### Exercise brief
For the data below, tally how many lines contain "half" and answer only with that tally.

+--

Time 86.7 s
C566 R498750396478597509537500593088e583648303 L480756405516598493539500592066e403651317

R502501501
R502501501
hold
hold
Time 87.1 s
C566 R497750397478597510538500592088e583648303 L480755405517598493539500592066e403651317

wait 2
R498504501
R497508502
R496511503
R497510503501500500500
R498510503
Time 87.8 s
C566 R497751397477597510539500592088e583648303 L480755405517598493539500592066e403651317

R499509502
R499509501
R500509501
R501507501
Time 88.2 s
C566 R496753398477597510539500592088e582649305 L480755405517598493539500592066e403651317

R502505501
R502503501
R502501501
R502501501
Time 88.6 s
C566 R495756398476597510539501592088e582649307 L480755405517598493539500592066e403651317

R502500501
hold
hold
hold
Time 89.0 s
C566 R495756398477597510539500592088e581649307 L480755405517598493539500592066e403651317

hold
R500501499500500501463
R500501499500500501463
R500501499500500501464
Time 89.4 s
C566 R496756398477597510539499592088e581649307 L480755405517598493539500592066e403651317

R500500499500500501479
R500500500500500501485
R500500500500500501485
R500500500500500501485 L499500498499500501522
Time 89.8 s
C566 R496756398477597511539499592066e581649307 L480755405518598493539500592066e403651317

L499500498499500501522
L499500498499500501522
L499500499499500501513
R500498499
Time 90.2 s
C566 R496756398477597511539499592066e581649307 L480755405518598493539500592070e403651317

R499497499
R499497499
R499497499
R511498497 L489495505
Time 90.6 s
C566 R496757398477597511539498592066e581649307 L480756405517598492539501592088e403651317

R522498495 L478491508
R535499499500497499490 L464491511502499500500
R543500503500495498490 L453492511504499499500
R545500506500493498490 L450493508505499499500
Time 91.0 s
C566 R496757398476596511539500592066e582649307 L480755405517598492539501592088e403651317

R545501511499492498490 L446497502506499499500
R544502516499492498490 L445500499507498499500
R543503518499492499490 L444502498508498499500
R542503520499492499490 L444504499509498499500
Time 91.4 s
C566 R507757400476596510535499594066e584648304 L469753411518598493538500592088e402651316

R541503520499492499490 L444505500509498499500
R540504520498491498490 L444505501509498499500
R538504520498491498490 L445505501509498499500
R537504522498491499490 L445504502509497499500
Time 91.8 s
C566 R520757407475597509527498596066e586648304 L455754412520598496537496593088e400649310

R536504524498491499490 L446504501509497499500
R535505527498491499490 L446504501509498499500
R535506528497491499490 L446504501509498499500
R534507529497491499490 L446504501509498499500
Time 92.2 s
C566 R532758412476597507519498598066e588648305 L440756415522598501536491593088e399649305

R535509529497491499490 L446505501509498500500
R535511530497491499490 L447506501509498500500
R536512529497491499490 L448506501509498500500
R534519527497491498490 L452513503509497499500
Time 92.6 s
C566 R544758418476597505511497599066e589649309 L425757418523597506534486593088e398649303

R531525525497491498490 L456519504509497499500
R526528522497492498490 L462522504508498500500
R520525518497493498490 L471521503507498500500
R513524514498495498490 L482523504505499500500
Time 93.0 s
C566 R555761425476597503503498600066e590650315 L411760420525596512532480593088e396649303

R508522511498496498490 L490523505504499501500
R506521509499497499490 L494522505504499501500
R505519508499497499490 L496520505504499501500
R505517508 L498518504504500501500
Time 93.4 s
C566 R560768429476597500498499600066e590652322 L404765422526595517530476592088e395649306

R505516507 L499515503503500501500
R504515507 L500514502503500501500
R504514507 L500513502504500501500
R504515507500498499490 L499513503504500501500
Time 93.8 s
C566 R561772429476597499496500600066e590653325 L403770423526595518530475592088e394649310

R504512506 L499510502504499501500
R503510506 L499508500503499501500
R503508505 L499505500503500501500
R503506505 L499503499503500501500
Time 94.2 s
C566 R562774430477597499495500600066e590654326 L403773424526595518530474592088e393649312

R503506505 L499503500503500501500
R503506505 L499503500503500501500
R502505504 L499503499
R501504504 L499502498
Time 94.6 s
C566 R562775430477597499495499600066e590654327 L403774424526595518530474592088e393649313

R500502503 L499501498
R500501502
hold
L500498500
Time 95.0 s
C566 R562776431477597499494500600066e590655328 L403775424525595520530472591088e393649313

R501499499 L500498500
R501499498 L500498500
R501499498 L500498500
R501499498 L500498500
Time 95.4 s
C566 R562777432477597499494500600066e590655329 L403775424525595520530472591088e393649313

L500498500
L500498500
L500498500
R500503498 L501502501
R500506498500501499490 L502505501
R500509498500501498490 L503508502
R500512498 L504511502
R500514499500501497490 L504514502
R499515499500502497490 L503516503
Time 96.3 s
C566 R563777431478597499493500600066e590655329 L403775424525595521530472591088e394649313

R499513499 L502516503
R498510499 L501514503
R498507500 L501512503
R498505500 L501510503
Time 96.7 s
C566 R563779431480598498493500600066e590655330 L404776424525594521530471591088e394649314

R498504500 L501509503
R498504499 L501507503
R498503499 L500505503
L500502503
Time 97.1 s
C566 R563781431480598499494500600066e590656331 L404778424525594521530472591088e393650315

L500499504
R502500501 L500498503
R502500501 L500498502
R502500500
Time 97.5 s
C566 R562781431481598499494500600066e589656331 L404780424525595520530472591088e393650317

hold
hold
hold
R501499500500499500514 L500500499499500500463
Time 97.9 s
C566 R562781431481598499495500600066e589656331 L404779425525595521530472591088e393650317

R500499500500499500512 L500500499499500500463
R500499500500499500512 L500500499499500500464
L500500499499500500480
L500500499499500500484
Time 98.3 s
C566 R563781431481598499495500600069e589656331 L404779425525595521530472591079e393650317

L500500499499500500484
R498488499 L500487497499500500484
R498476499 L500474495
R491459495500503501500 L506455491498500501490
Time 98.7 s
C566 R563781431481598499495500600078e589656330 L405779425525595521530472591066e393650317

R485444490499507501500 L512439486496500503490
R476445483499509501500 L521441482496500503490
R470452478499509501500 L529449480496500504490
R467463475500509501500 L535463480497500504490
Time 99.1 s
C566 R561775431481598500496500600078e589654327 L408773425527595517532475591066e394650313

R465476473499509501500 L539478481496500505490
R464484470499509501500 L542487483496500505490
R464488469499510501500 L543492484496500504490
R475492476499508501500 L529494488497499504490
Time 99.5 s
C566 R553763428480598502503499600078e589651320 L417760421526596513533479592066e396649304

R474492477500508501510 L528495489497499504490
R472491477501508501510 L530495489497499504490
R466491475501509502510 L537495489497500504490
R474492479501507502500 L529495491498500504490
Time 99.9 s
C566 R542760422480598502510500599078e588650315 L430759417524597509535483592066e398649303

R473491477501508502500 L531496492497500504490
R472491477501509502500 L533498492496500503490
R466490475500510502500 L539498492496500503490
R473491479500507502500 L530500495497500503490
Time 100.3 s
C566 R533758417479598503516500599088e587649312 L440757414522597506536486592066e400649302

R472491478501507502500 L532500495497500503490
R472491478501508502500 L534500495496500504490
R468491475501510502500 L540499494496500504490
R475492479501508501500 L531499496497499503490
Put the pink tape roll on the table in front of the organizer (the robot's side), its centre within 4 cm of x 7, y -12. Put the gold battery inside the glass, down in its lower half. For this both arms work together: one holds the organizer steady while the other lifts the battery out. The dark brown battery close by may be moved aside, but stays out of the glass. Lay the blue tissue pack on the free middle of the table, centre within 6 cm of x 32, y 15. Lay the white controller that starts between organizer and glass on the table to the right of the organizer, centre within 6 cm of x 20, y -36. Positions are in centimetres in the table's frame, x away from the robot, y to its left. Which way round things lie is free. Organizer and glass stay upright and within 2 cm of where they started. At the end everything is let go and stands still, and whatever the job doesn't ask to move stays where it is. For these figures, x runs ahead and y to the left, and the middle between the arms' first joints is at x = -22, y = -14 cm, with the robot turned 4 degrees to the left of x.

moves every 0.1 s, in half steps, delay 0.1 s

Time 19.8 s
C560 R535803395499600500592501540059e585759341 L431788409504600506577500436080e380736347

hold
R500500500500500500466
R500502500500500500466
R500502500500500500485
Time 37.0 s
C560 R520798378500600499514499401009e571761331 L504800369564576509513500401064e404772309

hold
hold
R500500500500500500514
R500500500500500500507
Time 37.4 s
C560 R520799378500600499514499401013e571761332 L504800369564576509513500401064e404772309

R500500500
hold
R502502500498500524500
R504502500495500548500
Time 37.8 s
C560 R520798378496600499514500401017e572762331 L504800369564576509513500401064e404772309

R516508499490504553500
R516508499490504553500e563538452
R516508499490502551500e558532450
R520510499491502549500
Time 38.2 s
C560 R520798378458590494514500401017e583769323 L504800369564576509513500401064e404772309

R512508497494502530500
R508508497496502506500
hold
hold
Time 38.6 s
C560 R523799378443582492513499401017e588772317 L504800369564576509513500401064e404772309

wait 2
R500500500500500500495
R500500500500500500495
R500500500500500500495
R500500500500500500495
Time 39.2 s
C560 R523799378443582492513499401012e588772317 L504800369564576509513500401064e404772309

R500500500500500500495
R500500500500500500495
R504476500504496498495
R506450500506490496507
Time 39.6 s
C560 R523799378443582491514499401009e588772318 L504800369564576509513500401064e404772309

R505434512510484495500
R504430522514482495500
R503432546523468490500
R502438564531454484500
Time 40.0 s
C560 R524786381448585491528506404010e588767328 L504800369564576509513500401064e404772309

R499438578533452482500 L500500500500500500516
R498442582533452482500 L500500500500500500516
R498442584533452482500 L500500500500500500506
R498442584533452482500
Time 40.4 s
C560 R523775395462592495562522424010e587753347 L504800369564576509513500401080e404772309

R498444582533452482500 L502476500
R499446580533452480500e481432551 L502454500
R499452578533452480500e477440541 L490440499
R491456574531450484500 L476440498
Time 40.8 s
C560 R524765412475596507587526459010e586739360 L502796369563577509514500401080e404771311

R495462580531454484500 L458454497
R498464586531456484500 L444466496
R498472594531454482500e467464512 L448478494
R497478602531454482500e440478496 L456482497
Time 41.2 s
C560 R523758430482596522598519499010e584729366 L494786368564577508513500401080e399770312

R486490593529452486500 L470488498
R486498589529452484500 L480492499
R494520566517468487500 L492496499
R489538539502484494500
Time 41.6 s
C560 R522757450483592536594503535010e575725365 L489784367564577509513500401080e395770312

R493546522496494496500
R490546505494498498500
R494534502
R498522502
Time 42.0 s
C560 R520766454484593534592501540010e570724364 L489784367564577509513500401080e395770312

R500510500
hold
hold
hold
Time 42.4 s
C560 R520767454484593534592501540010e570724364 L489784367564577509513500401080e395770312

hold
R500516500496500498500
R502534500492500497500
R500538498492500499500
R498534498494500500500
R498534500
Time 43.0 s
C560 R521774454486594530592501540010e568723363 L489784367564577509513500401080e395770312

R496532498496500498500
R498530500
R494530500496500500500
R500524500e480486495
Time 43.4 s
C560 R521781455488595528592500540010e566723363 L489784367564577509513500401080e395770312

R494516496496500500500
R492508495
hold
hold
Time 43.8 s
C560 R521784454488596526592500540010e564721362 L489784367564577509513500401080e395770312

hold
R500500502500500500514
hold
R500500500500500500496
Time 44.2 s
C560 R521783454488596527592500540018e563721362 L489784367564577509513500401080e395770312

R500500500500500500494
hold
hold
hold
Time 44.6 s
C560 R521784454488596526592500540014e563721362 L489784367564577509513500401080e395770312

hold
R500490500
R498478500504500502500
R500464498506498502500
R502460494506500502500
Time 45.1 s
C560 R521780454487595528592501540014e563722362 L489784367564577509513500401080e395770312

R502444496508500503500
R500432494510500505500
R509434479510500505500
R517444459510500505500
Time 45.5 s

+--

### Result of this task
2